How does it work? Rather than providing collateral, your business simply submits designated outstanding invoices to ScotPac and receives up to 85% of their value in advance. The remaining balance is released once your customers settle the invoices – less any applicable fees. Invoice Finance can scale with your business, making it a great option for a wide range of SMEs.
Unsecured Business Loans
Not all business loans from ScotPac require collateral. In fact, 80% of our loans are unsecured. This means that SMEs can access fast, flexible working capital ranging from $10,000 up to $200,000 without having to offer personal or business property as security.
Unsecured Business Loans enable SMEs to access funding within 24 hours of approval, with the approval process completed entirely online and quicker than traditional secured loans from a bank.
How does it work? The Boost Business Loan from ScotPac is based on your business’s average cash flow.

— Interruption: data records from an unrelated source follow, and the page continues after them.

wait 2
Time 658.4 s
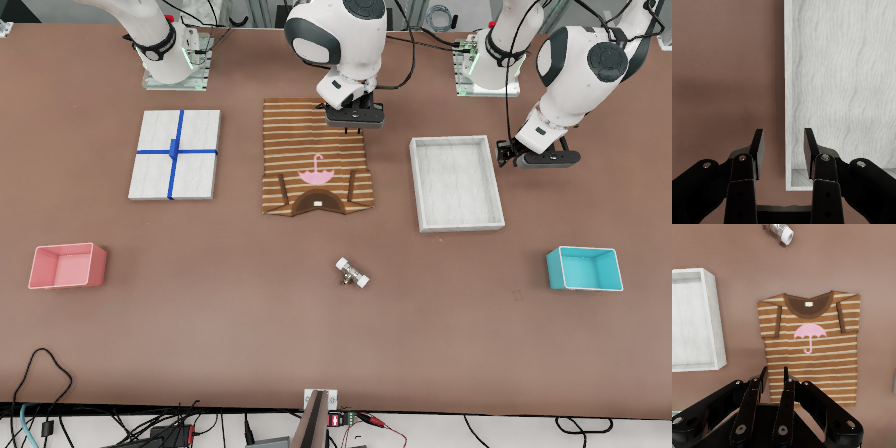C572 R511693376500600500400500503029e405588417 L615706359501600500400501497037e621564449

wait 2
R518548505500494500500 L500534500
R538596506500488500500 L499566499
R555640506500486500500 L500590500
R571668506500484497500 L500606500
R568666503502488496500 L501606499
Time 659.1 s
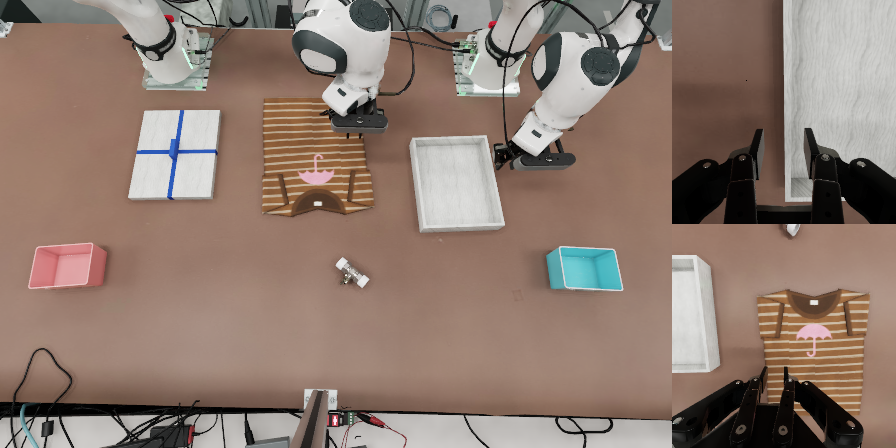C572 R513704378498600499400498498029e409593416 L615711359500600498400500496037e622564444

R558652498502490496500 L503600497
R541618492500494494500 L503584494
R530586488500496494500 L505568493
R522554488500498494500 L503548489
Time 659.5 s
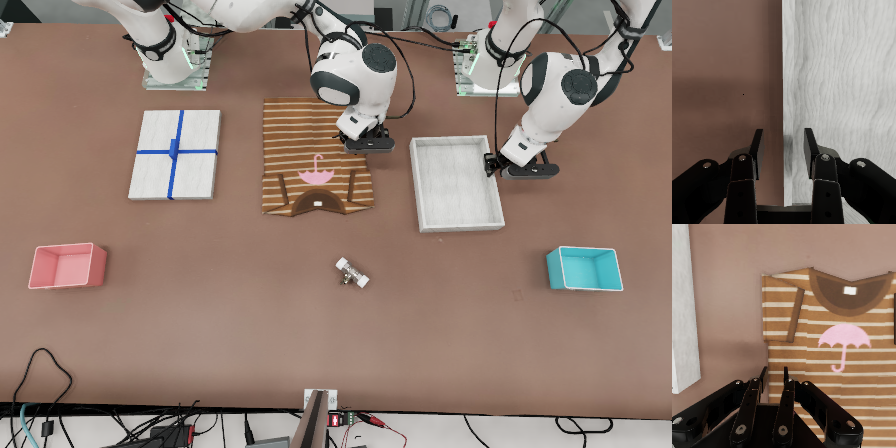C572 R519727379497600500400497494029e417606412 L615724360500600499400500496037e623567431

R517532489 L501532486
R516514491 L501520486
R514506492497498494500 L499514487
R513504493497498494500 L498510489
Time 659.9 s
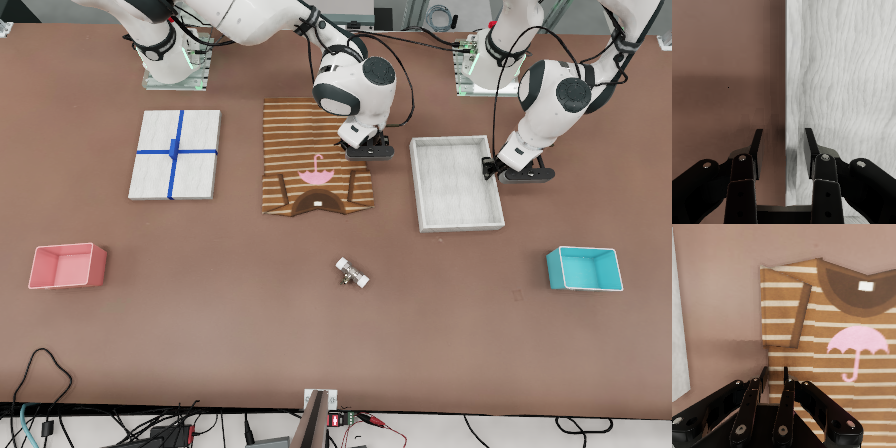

We lend up to 100% of monthly sales, and with no industry restrictions, this means a wider range of businesses can access quick and straightforward funding.

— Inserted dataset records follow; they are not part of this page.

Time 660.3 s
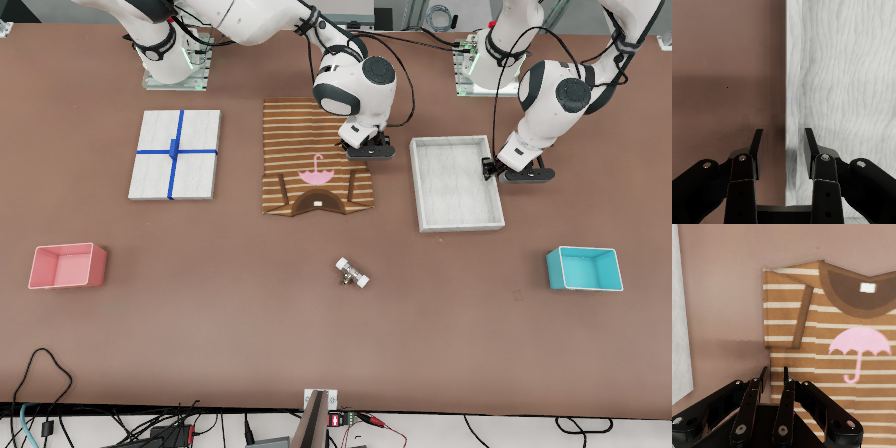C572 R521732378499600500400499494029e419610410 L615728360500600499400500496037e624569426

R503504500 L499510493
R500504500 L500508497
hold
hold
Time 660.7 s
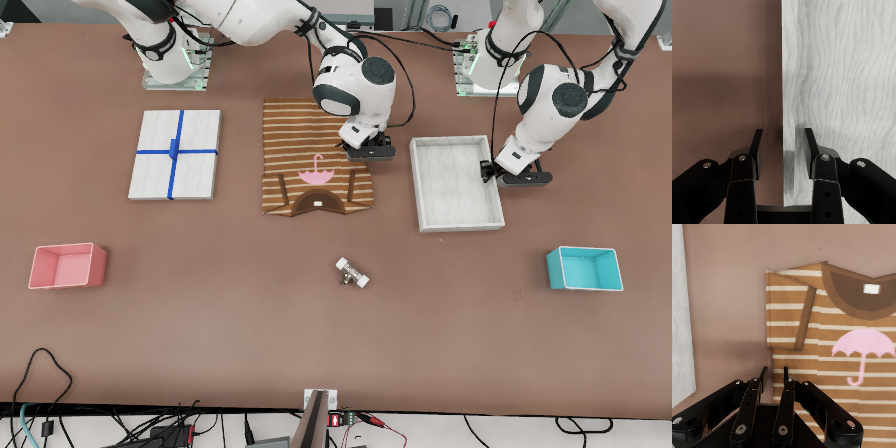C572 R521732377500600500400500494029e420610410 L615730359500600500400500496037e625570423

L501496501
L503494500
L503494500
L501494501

What can non-collateral finance be used for?
In addition to the speed at which both Invoice Finance and unsecured Business Loans can be accessed, the flexibility in what these funding solutions can be used for is a significant advantage.
1. Cash Flow Management
Whether your business faces seasonal sales fluctuations, market shocks, or general cash flow challenges, both Invoice Finance and unsecured Business Loans can help. As mentioned above, Invoice Finance is recommended for businesses looking to manage cash flow over the medium to long term, whilst unsecured loans are best for short-term cash flow management needs.
2. Fuel Growth
Businesses looking to expand may not have the cash on hand to fund that growth. Both Invoice Finance and unsecured Business Loans allows for access to working capital to take advantage of market opportunities. The right option from both of these finance solutions will depend on your business’s growth plan, time horizon and business objectives,
3. Capital Disruption
Even businesses with strong cash flow management can suffer from external market shocks or changes to customer demand. When these capital disruptions occur, it can be difficult to fund ongoing operations or weather out the macroeconomic storm. Without needing assets as collateral, Invoice Finance and unsecured Business Loans offer accessible and fast access to much needed cash.

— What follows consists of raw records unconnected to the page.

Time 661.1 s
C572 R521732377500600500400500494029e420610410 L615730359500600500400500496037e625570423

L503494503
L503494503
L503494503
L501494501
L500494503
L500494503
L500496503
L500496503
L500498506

4. Asset and Inventory Investment
If your business needs to invest in new assets, such as machinery, stock or equipment, unsecured loans can be invaluable. Alternatively, Asset Finance allows businesses to acquire new or used assets – supporting both immediate operations and long-term growth.
5. Purchasing a Business
For entrepreneurs seeking funding to help purchase an existing business, both Invoice Finance and unsecured Business Loans can be tailored to your needs. Without the need for collateral, funding facilities are based on the average monthly turnover of the business in question and/or the creditworthiness of its customers.
ScotPac – the trusted partner for working capital solutions
Why choose ScotPac for your working capital solutions? As the largest non-bank lender in Australia and New Zealand, we bring over 35 years of experience to support over 8,500 customers and provide $23.9 billion in funding annually. But what truly sets us apart is our client-centric approach.